Il tragitto attraverso questa giungla si interrompe contro un fondale centrale. Il panorama rosato di rocce e di fenditure di un canyon, su cui l’artista ha disegnato e evidenziato in un nero cupo il profilo ingigantito di un fossile. Quel che resta di una conchiglia, vita animale anche quella, che ci racconta la morte che ha chiuso il suo ciclo, facendola pietra. Insabbiandola contro la carne di quella montagna che ha preso il posto del mare, e si è costruita su un succedersi di strati, un succedersi di vite che scandiscono la presenza, la bellezza e i paesaggi dell’inorganico.

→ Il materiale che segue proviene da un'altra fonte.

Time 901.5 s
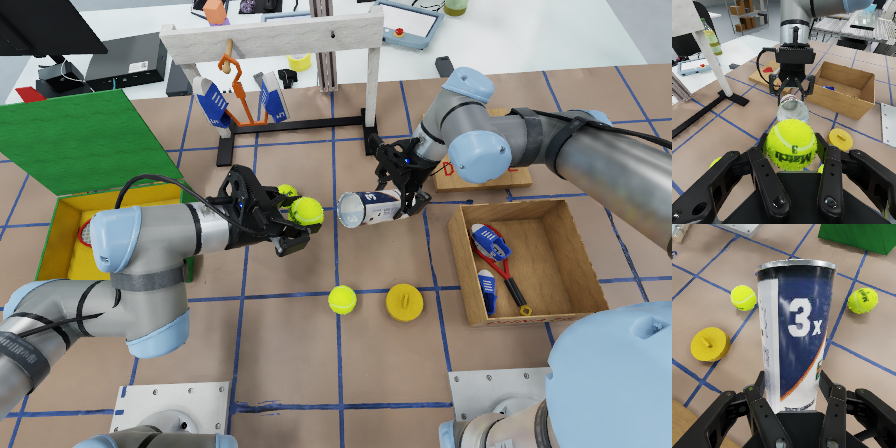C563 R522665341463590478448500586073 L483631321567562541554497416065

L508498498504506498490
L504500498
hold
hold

Come dire che Noi uomini governiamo su cimiteri di destini e memorie, solo in apparenza diversi da quelli che onoriamo con croci e recinti e difendiamo da oltraggi e saccheggi eleggendoli ad altari ed emblemi di supremazia della nostra civiltà. E’ il monito, attualissimo per la crisi ecologica che stiamo vivendo e non riusciamo a fermare, che Pietro Ruffo affida ad una seconda serie di lavori, commissionati dal Campidoglio ed esposti ad epilogo della mostra nelle sale vicine. Una cavalcata attraverso il tempo e le tappe biografiche della nostra città, affidata a un susseguirsi di immagini confezionate con la stessa tecnica con strati di carta dipinta ritagliati e sovrapposti.

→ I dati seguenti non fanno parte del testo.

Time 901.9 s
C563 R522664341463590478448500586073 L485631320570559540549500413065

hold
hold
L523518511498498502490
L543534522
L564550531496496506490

Anche qui il segno di partenza è quello dei fossili. Creature mummificate. Dalle conchiglie al cranio del Neanderthal di Sacco Pastore, progenitore della specie umana scalzato dall’Homo Sapiens: una sagoma inquietante che l’artista ha appeso a un filo come fa nei quadri seguenti con i monili e le punte di frecce lavorate, simboli di una preistoria della specie che sta diventando storia.

L’ultima sequenza è riservata ai grandi monumenti di Roma, l’arco di Tito, le Mura Aureliane, l’interno del Pantheon, la cupola di San Pietro e altre chiese, Un montaggio di vecchie stampe riprodotte sullo sfondo. E sopra radici e gambi di rampicanti e altre specie vegetali, nati tra le rovine. Passato e Presente. Vita e morte. È l’Antropocene. L’era che stiamo vivendo. Spesso senza renderci conto del peso distruttivo da primattori che ci siamo assunti. Impauriti e offesi dalla nostra mortalità.